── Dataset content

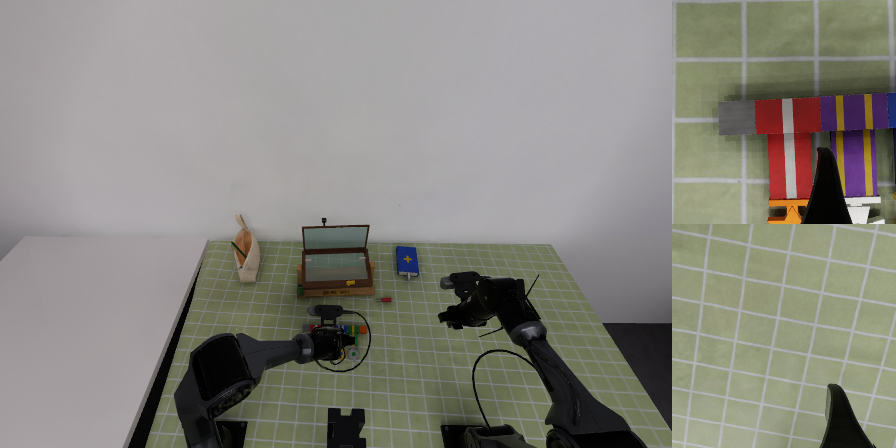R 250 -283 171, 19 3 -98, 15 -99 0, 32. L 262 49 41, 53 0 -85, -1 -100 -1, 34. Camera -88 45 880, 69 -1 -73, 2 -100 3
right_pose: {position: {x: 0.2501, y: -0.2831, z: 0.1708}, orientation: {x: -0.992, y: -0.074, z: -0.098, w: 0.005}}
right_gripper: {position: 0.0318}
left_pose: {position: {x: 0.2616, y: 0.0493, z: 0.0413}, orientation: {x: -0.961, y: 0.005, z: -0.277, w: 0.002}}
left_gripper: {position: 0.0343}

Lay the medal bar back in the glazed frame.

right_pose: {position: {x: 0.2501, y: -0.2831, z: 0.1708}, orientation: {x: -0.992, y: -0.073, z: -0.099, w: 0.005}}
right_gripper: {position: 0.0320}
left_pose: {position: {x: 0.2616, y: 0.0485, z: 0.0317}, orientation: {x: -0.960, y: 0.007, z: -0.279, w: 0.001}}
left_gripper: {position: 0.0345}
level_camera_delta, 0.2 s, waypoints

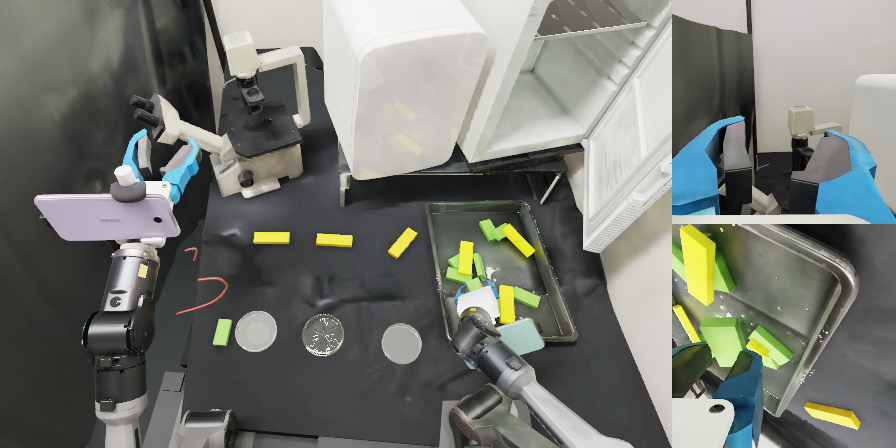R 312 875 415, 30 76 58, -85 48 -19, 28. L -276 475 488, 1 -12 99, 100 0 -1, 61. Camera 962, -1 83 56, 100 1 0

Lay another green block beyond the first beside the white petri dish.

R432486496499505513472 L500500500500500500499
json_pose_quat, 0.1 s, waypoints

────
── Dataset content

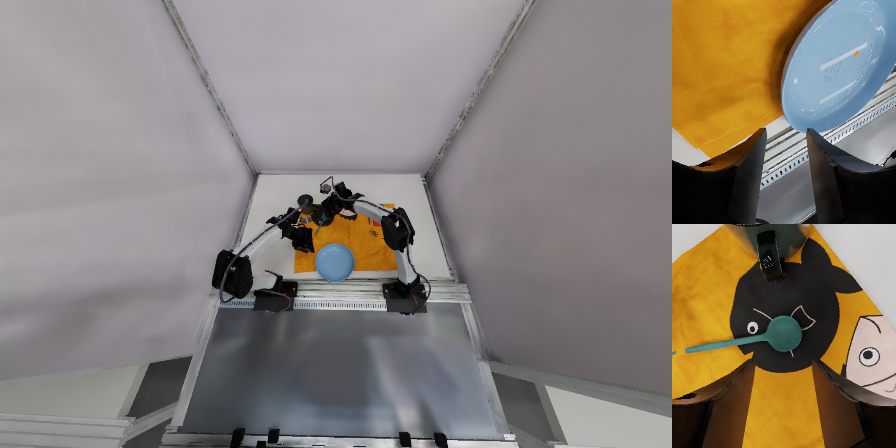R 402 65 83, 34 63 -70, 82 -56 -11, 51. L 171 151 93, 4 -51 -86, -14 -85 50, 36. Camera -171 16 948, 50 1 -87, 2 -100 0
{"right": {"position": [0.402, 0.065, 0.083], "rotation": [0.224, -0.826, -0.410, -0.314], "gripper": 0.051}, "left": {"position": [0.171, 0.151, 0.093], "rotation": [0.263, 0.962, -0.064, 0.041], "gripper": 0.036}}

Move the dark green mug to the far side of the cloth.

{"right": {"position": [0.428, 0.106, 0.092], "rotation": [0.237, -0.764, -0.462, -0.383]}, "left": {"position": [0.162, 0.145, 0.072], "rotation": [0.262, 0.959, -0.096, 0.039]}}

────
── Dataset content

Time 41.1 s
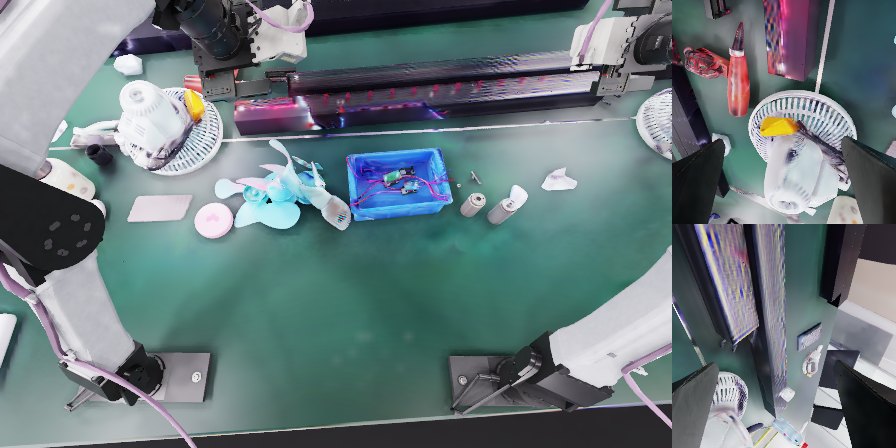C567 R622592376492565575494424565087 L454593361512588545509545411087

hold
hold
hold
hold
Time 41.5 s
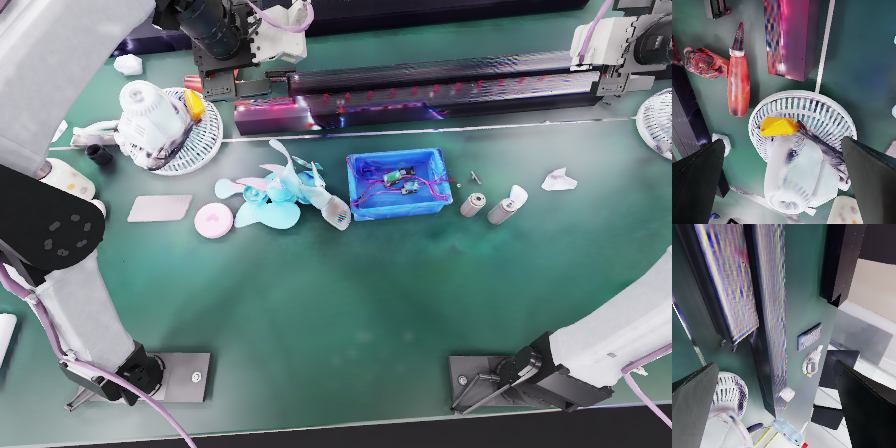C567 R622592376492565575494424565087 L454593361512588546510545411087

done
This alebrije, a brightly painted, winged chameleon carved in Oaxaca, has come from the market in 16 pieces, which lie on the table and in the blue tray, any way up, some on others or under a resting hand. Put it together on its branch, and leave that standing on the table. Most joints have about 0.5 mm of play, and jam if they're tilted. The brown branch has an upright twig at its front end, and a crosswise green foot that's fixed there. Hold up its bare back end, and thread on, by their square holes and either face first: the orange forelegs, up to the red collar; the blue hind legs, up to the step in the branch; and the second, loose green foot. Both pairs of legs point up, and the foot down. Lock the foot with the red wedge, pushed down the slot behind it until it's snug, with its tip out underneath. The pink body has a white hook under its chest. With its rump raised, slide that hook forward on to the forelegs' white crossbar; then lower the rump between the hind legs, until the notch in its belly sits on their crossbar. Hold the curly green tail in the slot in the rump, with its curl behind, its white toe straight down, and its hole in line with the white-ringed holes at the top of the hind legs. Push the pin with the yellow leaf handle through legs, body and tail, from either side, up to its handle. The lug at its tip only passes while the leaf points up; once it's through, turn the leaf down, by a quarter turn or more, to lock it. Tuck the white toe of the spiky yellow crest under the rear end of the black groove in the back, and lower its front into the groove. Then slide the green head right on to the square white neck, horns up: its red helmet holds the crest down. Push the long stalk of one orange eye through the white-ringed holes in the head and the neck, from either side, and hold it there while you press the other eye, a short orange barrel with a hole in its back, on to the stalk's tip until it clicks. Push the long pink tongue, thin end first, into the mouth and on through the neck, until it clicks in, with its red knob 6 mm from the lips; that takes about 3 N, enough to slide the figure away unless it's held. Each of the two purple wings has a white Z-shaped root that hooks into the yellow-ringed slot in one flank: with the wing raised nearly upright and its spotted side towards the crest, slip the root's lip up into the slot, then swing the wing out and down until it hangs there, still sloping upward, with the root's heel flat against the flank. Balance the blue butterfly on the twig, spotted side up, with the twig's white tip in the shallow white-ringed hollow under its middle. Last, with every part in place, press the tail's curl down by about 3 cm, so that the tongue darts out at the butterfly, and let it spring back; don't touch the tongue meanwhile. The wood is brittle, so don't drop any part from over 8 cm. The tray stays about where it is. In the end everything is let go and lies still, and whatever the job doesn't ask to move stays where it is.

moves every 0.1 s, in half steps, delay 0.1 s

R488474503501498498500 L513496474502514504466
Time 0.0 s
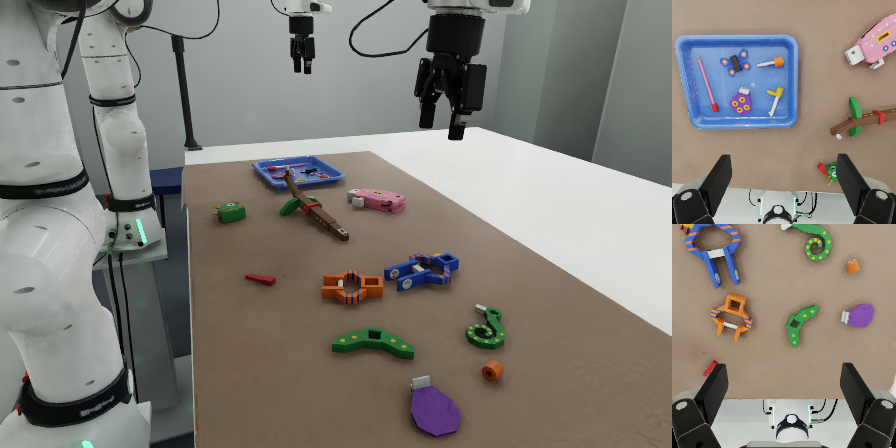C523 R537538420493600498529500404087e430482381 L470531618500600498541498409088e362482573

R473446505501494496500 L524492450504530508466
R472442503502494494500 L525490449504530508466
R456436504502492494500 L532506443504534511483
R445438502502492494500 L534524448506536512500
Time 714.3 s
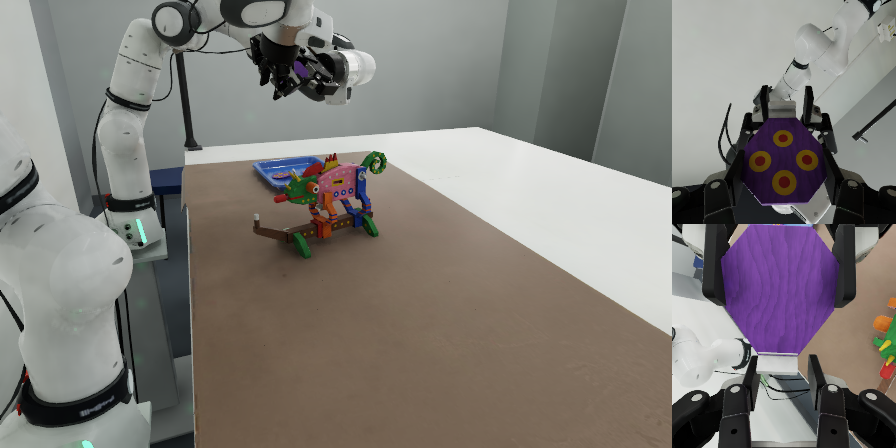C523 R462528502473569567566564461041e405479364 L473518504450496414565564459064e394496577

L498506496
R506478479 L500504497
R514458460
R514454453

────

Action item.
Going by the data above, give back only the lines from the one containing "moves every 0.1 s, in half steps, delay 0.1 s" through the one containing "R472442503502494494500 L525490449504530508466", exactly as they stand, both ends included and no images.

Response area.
moves every 0.1 s, in half steps, delay 0.1 s

R488474503501498498500 L513496474502514504466
Time 0.0 s
C523 R537538420493600498529500404087e430482381 L470531618500600498541498409088e362482573

R473446505501494496500 L524492450504530508466
R472442503502494494500 L525490449504530508466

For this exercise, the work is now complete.